In fact such a referral would be consistent with U.S. policy on the ICC. The United States has never opposed ICC prosecutions across the board. Rather, it has maintained that ICC prosecutions of non-treaty parties would be politically accountable and thus legitimate if they received the imprimatur of the Security Council. The Darfur case allows the United States to argue that Security Council referrals are the only valid route to ICC prosecutions and that countries that are not parties to the ICC (such as the United States) remain immune from ICC control in the absence of such a referral.

This course of action would signal U.S. support not only for the United Nations but for international human rights as well, at a time when Washington is perceived by some as opposing both. And it would give the United States leverage in seeking genuine sanctions against Sudan, especially with France, which for oil-related reasons has quietly resisted U.S. efforts on Darfur. France would have a hard time opposing a package of sanctions that included U.S. support for an ICC referral. Opposition by China and Russia would be harder to overcome but would at least make clear to the world that those two powerful nations are even more opposed to the ICC than the United States.

U.S. support for a Security Council referral might also point the way to a compromise with European nations that are anxious to secure U.S. backing for the international court but oppose state-to-state deals that overtly immunize U.S. citizens from ICC jurisdiction. Agreement on the need for Security Council approval for ICC prosecutions would provide a more principled way for Europe to alleviate U.S. concerns about rogue ICC prosecutions. Critics would decry this approach as a double standard for Security Council members, who can protect themselves by vetoing a referral. But this double standard is woven into the fabric of international politics and is the relatively small price the international system pays for the political accountability and support that only the big powers, acting through the Security Council, can provide.

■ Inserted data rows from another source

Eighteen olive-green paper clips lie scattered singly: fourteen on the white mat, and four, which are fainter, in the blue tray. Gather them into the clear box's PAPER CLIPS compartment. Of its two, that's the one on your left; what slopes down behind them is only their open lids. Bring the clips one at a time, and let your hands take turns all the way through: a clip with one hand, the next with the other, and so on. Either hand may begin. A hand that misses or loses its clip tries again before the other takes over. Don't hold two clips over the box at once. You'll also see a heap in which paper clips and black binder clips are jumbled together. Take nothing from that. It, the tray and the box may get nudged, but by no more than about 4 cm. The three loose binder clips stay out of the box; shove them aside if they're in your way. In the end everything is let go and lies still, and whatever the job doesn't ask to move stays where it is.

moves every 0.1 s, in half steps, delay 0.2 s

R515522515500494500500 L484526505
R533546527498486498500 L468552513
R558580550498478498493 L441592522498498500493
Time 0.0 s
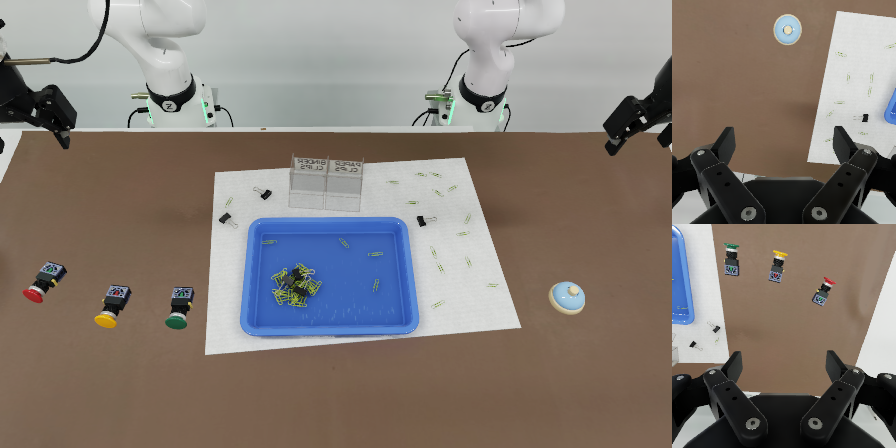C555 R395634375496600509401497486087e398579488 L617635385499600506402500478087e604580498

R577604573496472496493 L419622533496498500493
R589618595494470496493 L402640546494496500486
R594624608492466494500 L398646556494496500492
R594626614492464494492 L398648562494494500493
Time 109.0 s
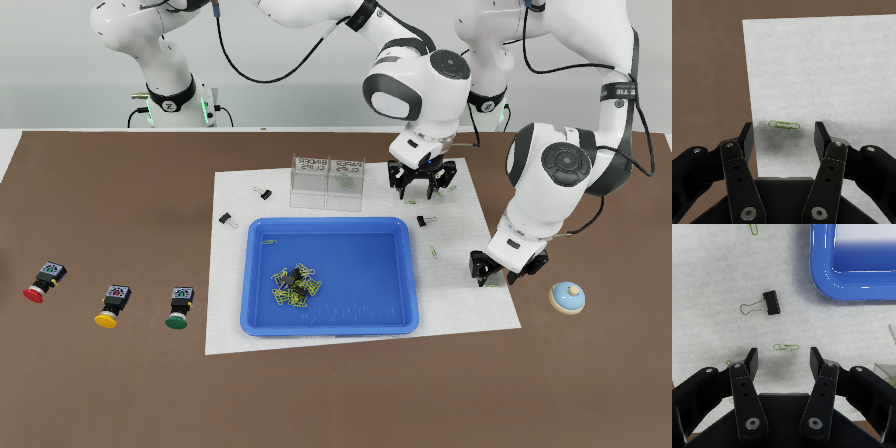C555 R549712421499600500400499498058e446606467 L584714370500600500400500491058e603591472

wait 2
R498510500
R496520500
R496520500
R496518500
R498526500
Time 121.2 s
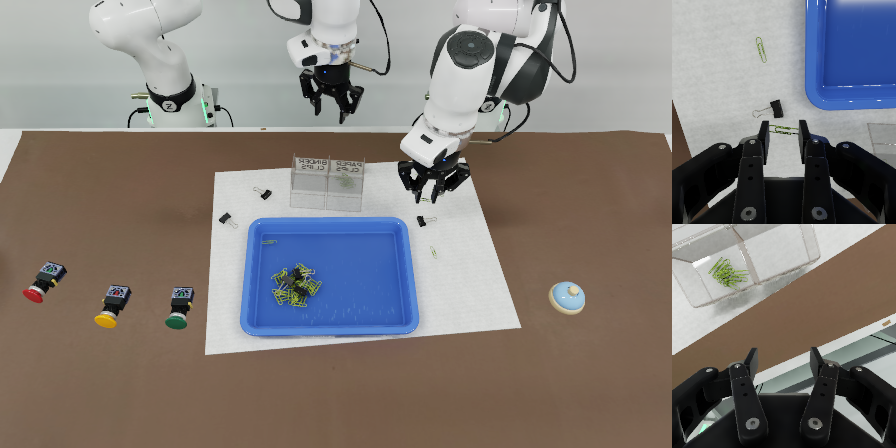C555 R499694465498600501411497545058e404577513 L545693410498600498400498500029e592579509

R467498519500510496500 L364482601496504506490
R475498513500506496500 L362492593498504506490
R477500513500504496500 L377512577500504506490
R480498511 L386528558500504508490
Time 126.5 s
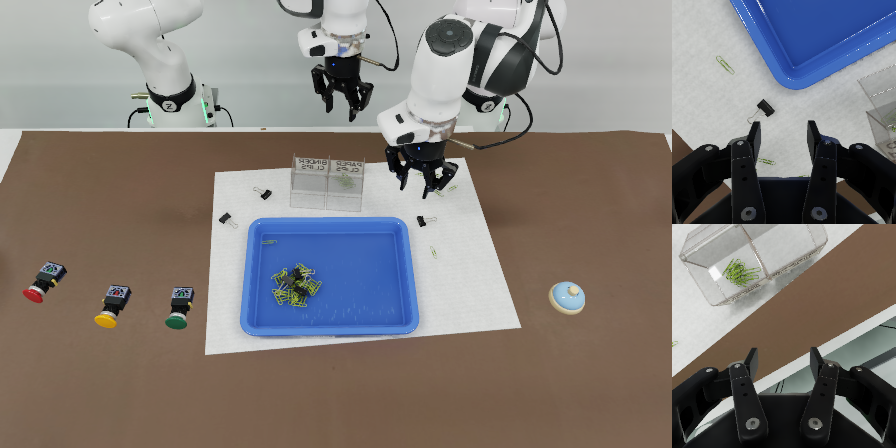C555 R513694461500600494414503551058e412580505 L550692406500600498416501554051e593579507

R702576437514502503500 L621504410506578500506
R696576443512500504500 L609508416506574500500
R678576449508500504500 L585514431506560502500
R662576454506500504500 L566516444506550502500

The fears of "legitimizing" the ICC are overstated. It's too late to kill the International Criminal Court. The Security Council (including the United States) presupposed the ICC's authority when it voted in 2002 and 2003 to immunize U.N. peacekeepers from ICC prosecutions. And the institution is now up and running, preparing for cases already referred to it. For better or worse, the ICC is not going away anytime soon.

Another potential obstacle is a 2001 congressional bar on U.S. cooperation with the ICC. But this statute exempts acts taken pursuant to the president's constitutional authority, and it specifically permits the president to communicate to the ICC U.S. "policy with respect to a matter." The congressional ban would preclude U.S. financial support for the ICC, but all that means is that the United States can, for a change, enjoy the fruits of international justice without having to pay for it.

Not that there will necessarily be much fruit. Prosecutions by other international criminal courts have done little to bring reconciliation to Rwanda or the former Yugoslavia, or (as the Darfur tragedy shows) to deter future crimes in other nations. Nonetheless, it is possible that the concrete threat of an ICC prosecution could temper the killings in Darfur without adversely affecting the recent peace deal between Sudan's Islamic government and its southern rebels. If so, the Bush administration should play the difficult hand likely to be dealt it by the Cassese commission to its own political advantage. A more moderate stance toward the ICC could be a more effective one.

The writer, a professor at Harvard Law School and a former Bush administration official in the Justice and Defense departments, is the author of "The Limits of International Law."